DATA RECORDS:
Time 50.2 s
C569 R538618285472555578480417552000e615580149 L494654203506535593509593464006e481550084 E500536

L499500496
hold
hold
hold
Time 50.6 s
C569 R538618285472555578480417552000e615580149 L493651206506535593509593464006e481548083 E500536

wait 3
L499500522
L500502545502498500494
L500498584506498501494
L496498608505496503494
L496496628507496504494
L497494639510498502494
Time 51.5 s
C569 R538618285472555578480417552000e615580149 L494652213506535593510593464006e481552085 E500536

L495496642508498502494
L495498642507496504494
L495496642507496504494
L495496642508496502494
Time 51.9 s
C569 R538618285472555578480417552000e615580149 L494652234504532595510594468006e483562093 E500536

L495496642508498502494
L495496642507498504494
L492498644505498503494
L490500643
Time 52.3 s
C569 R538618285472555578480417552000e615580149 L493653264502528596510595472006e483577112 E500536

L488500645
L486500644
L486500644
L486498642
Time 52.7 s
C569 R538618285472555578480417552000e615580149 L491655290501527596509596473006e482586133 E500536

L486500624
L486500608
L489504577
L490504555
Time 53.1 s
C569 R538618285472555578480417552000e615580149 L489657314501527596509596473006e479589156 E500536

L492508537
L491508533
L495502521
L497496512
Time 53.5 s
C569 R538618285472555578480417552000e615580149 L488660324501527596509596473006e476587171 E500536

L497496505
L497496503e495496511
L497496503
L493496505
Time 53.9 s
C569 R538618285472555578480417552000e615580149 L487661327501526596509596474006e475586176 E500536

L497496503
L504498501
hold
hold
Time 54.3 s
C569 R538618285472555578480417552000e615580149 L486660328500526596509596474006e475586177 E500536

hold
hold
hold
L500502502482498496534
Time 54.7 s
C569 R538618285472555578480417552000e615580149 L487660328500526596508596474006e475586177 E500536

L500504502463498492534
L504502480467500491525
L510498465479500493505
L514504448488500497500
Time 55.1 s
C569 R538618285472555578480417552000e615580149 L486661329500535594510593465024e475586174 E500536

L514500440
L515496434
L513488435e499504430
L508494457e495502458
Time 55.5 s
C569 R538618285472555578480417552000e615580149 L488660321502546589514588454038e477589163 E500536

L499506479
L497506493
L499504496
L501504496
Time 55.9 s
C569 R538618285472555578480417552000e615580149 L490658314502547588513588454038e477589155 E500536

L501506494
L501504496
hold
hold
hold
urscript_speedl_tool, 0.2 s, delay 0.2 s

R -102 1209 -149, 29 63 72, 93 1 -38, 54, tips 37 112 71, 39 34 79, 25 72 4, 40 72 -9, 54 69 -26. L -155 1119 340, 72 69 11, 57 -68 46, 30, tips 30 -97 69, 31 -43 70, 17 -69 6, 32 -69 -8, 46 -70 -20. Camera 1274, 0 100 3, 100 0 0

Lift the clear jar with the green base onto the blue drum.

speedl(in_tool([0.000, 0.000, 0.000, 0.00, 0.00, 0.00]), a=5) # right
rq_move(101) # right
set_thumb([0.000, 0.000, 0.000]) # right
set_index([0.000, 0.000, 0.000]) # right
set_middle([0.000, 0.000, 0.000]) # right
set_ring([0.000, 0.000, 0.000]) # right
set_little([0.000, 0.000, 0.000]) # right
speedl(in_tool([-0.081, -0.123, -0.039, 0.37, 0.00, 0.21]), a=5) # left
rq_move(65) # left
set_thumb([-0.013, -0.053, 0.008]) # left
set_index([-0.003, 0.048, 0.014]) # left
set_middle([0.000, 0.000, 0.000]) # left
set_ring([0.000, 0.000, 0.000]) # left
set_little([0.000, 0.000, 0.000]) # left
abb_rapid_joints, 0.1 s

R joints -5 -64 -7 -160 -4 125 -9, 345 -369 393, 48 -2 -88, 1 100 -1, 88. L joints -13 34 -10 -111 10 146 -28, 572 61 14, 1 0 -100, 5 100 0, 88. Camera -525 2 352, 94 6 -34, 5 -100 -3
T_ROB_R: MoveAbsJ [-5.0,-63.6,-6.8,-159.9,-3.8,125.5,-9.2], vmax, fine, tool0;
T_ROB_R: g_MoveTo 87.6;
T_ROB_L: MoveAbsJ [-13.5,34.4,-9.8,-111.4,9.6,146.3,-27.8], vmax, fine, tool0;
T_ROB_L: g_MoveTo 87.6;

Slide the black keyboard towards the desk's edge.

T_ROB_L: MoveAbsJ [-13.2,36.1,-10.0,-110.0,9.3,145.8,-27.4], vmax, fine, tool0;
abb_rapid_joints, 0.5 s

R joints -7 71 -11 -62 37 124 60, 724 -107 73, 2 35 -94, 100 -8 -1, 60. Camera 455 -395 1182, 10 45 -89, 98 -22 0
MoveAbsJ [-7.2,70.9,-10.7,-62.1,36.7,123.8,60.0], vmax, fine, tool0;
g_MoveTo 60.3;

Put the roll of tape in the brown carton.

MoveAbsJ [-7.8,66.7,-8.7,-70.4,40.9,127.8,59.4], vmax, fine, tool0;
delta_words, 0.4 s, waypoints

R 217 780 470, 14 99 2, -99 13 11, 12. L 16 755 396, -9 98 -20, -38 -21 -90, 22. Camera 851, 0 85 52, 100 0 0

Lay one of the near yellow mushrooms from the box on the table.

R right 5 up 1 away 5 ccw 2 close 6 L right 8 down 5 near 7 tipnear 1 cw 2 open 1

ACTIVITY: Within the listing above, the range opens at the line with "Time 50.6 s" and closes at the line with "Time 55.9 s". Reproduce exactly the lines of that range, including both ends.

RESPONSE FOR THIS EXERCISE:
Time 50.6 s
C569 R538618285472555578480417552000e615580149 L493651206506535593509593464006e481548083 E500536

wait 3
L499500522
L500502545502498500494
L500498584506498501494
L496498608505496503494
L496496628507496504494
L497494639510498502494
Time 51.5 s
C569 R538618285472555578480417552000e615580149 L494652213506535593510593464006e481552085 E500536

L495496642508498502494
L495498642507496504494
L495496642507496504494
L495496642508496502494
Time 51.9 s
C569 R538618285472555578480417552000e615580149 L494652234504532595510594468006e483562093 E500536

L495496642508498502494
L495496642507498504494
L492498644505498503494
L490500643
Time 52.3 s
C569 R538618285472555578480417552000e615580149 L493653264502528596510595472006e483577112 E500536

L488500645
L486500644
L486500644
L486498642
Time 52.7 s
C569 R538618285472555578480417552000e615580149 L491655290501527596509596473006e482586133 E500536

L486500624
L486500608
L489504577
L490504555
Time 53.1 s
C569 R538618285472555578480417552000e615580149 L489657314501527596509596473006e479589156 E500536

L492508537
L491508533
L495502521
L497496512
Time 53.5 s
C569 R538618285472555578480417552000e615580149 L488660324501527596509596473006e476587171 E500536

L497496505
L497496503e495496511
L497496503
L493496505
Time 53.9 s
C569 R538618285472555578480417552000e615580149 L487661327501526596509596474006e475586176 E500536

L497496503
L504498501
hold
hold
Time 54.3 s
C569 R538618285472555578480417552000e615580149 L486660328500526596509596474006e475586177 E500536

hold
hold
hold
L500502502482498496534
Time 54.7 s
C569 R538618285472555578480417552000e615580149 L487660328500526596508596474006e475586177 E500536

L500504502463498492534
L504502480467500491525
L510498465479500493505
L514504448488500497500
Time 55.1 s
C569 R538618285472555578480417552000e615580149 L486661329500535594510593465024e475586174 E500536

L514500440
L515496434
L513488435e499504430
L508494457e495502458
Time 55.5 s
C569 R538618285472555578480417552000e615580149 L488660321502546589514588454038e477589163 E500536

L499506479
L497506493
L499504496
L501504496
Time 55.9 s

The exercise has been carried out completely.